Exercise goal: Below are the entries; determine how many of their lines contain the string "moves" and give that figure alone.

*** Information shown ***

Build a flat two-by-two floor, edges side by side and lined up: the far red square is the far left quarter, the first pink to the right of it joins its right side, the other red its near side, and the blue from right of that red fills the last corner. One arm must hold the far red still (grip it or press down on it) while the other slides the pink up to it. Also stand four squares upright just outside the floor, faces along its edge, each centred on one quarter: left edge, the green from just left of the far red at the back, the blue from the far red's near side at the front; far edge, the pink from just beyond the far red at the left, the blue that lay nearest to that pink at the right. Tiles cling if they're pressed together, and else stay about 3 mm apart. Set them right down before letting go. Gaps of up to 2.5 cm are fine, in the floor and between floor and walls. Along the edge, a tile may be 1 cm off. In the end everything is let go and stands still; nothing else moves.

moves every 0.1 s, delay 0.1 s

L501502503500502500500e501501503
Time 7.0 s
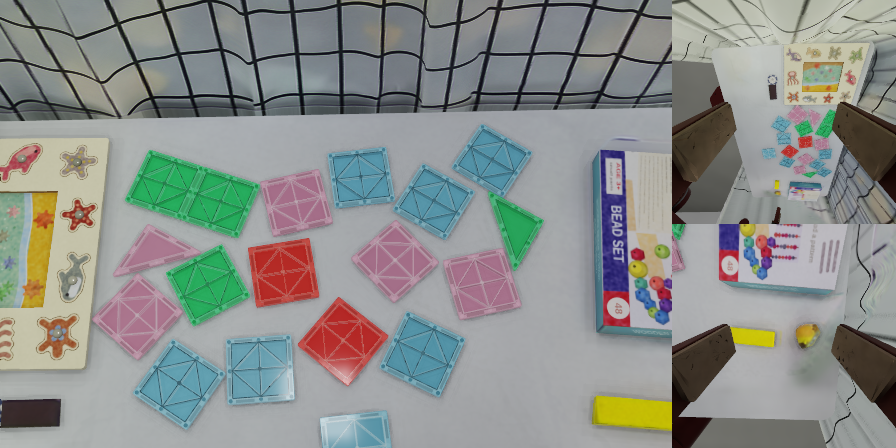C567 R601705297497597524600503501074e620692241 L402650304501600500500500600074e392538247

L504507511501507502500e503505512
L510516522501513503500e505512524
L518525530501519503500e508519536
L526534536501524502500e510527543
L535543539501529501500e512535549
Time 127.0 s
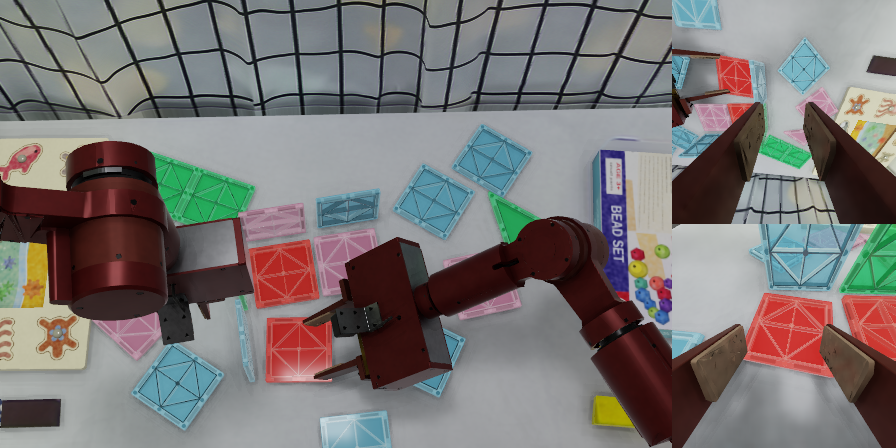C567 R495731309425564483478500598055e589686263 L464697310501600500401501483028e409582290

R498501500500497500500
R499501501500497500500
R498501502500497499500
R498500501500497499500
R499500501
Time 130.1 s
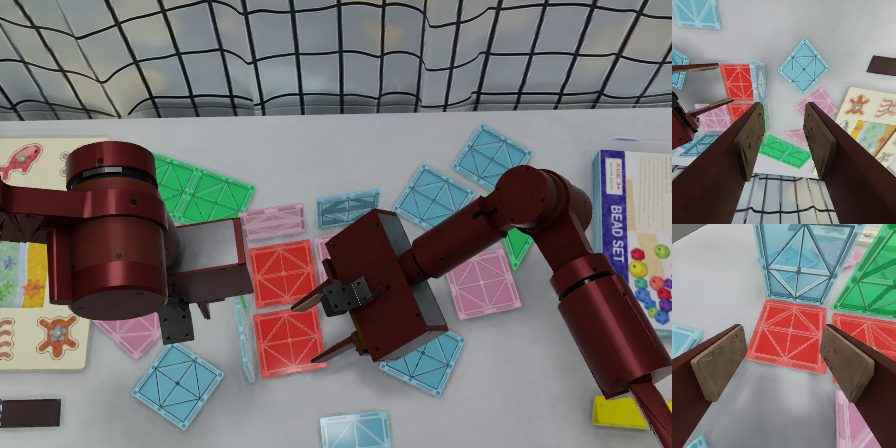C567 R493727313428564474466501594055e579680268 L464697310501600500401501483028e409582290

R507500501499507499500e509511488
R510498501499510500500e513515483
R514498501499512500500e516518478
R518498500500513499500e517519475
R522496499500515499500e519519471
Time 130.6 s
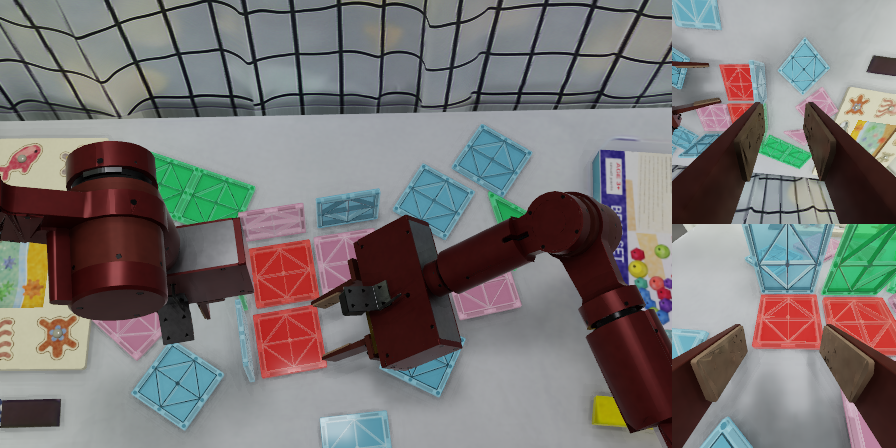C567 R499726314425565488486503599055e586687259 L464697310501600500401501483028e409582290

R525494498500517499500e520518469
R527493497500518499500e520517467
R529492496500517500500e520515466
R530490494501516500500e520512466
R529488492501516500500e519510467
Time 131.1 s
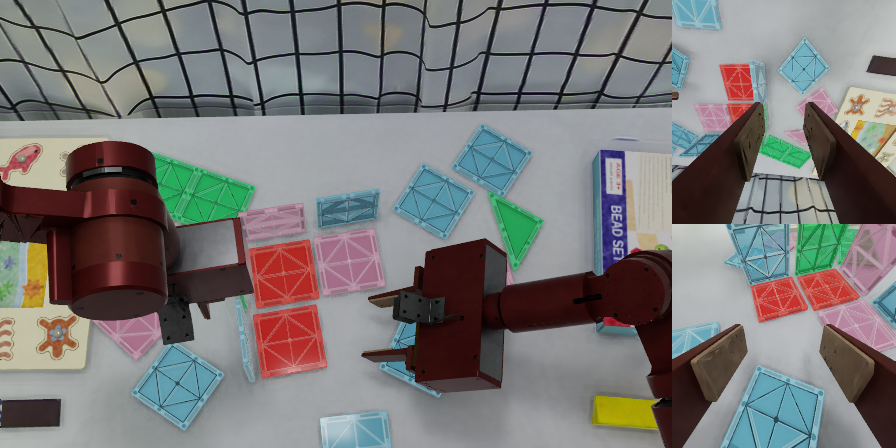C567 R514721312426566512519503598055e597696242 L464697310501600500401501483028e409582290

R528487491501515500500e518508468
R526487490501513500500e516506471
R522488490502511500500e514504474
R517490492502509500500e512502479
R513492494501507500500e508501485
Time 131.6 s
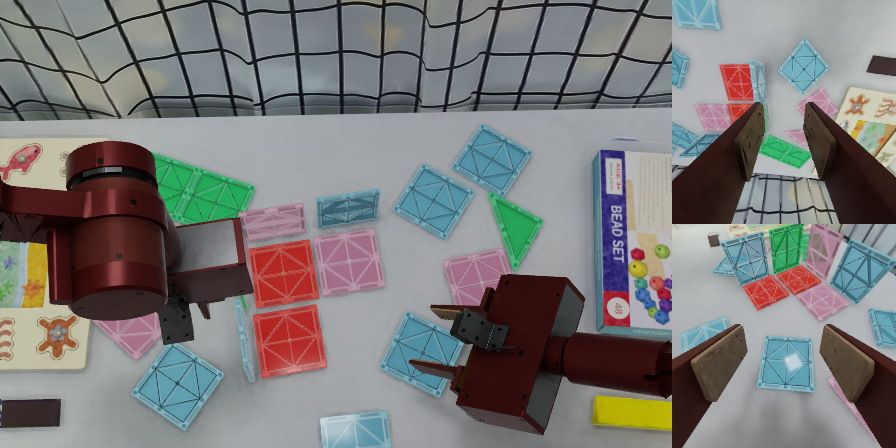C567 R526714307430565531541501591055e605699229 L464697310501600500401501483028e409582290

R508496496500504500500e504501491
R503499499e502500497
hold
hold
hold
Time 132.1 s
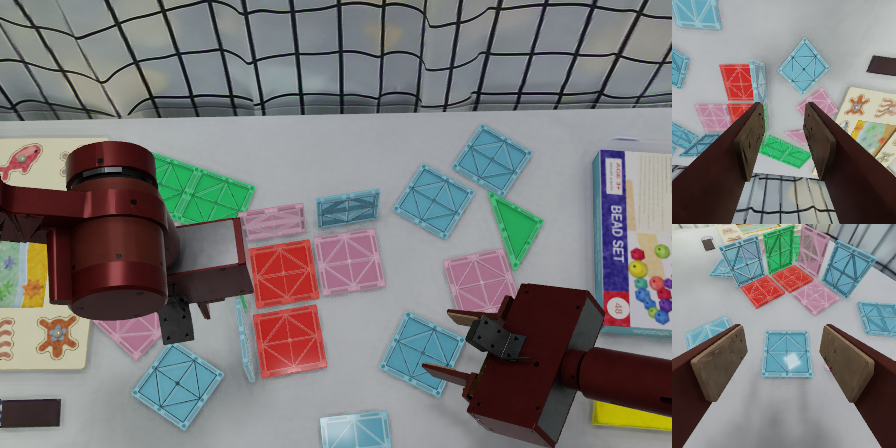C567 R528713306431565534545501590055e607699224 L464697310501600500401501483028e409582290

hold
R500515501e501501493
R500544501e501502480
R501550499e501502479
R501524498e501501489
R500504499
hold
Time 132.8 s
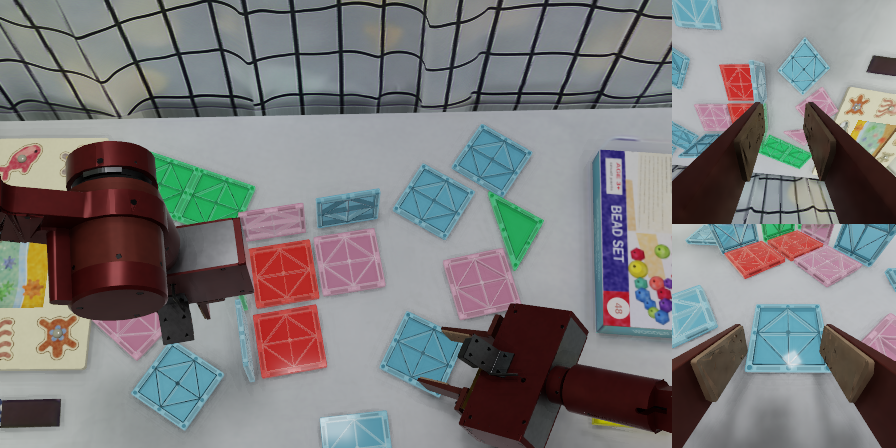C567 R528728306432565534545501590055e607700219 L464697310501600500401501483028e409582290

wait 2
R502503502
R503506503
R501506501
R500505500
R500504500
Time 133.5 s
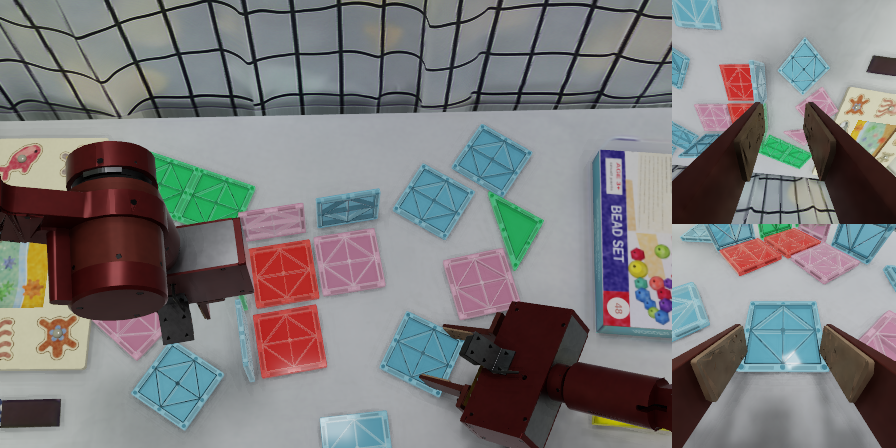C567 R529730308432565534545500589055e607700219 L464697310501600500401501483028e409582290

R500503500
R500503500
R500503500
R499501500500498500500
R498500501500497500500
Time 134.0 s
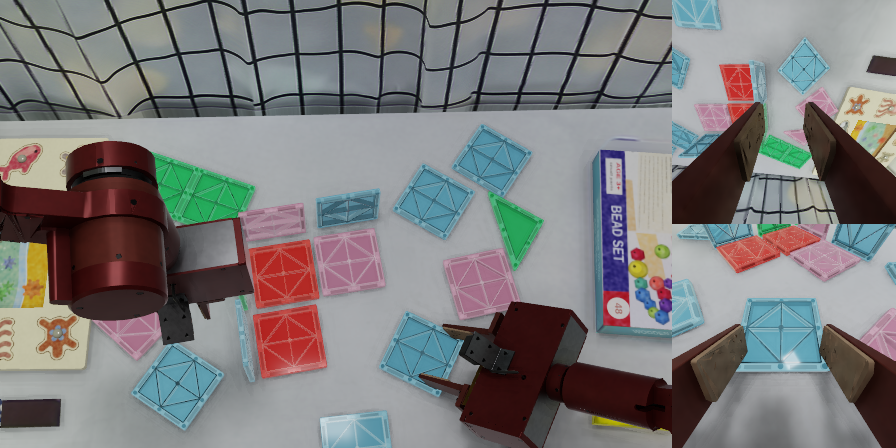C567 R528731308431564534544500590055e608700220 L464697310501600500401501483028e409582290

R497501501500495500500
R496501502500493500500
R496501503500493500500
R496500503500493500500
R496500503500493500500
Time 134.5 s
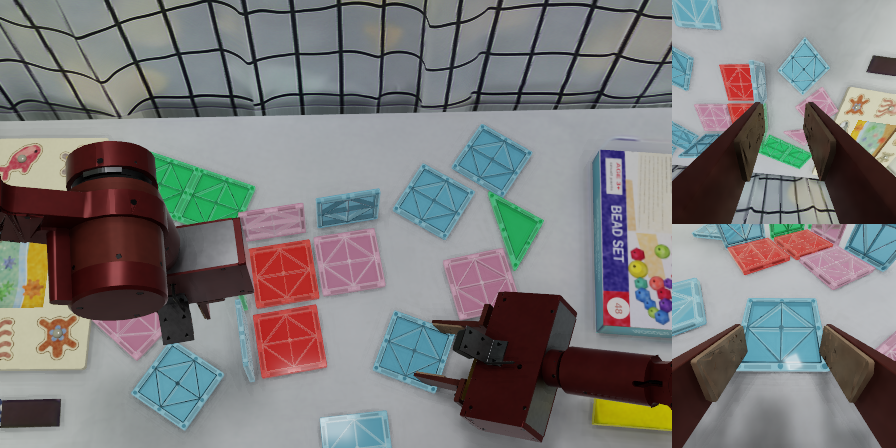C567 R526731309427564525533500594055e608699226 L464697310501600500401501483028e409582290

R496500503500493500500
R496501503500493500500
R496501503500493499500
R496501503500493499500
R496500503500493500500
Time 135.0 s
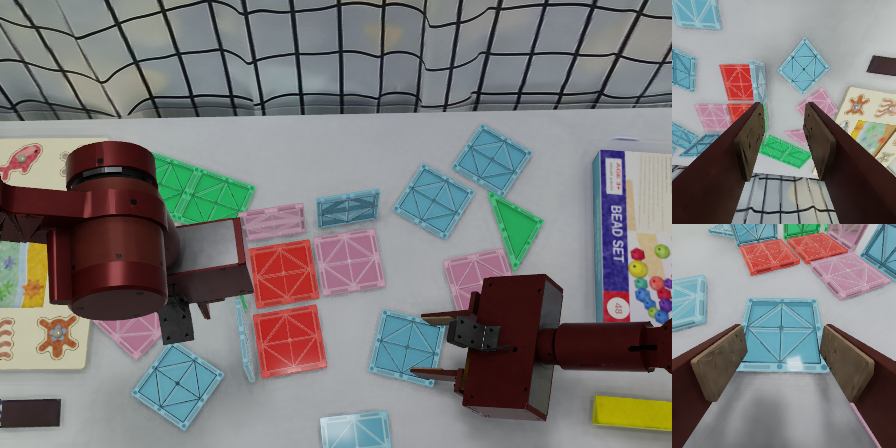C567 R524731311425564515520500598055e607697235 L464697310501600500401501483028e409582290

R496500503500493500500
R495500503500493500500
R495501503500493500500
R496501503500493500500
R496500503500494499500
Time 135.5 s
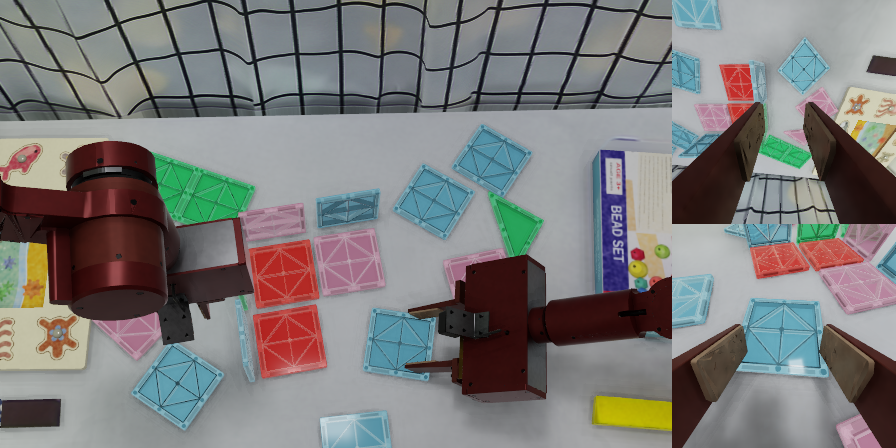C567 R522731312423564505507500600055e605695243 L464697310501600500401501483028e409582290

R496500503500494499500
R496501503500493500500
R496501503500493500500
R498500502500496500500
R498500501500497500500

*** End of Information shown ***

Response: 2